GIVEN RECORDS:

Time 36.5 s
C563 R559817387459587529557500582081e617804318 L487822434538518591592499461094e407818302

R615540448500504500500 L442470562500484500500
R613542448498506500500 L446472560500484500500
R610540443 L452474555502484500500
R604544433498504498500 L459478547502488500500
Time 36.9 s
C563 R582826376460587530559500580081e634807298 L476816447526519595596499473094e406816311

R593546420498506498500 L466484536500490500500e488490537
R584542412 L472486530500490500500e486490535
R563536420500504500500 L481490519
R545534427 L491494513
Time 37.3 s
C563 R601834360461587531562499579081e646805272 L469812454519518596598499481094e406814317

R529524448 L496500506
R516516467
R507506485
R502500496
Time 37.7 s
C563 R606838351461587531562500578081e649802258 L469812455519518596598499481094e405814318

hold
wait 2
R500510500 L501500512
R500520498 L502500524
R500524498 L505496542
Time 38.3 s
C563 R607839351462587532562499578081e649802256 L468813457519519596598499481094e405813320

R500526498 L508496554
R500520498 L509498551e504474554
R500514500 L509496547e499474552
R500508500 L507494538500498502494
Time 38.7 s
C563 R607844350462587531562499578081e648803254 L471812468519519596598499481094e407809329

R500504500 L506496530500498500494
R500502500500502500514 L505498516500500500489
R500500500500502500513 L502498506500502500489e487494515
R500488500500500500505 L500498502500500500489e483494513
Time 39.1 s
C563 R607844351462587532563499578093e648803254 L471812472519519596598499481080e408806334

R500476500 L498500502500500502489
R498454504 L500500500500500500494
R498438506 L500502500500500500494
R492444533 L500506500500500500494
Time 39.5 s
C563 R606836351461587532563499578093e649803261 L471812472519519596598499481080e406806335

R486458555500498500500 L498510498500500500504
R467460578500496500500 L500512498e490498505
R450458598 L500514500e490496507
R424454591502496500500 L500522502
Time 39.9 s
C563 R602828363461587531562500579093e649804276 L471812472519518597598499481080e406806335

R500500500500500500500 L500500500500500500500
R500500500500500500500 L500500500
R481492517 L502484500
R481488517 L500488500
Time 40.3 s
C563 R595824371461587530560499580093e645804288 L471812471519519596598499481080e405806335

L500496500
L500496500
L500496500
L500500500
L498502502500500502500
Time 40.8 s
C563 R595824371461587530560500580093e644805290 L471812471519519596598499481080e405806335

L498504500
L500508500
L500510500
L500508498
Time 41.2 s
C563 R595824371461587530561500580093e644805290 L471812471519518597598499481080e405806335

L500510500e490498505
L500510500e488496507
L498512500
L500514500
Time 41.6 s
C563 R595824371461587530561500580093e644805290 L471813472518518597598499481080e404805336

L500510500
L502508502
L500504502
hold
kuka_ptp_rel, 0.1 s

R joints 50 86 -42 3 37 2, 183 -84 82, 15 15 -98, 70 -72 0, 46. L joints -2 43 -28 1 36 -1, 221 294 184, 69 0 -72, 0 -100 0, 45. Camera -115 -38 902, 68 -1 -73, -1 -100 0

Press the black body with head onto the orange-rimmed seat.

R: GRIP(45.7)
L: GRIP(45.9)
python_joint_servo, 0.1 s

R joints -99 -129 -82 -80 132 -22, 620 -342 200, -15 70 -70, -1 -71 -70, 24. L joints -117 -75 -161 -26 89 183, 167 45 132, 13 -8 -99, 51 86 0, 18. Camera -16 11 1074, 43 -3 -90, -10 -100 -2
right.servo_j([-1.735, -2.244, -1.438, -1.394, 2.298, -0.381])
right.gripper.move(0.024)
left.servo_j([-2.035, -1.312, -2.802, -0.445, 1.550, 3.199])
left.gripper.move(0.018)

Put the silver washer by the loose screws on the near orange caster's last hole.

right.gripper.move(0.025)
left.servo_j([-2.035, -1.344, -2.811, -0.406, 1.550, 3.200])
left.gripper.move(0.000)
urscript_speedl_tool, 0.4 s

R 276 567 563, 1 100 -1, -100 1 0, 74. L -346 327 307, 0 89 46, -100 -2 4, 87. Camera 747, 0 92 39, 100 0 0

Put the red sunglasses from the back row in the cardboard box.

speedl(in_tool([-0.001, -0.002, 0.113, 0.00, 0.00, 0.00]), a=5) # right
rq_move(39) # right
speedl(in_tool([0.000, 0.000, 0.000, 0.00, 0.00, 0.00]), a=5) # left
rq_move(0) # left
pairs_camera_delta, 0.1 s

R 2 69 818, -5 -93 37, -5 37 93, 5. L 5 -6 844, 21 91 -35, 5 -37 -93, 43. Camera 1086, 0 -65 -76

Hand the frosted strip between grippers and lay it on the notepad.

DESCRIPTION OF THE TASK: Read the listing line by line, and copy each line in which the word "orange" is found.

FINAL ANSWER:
Press the black body with head onto the orange-rimmed seat.
Put the silver washer by the loose screws on the near orange caster's last hole.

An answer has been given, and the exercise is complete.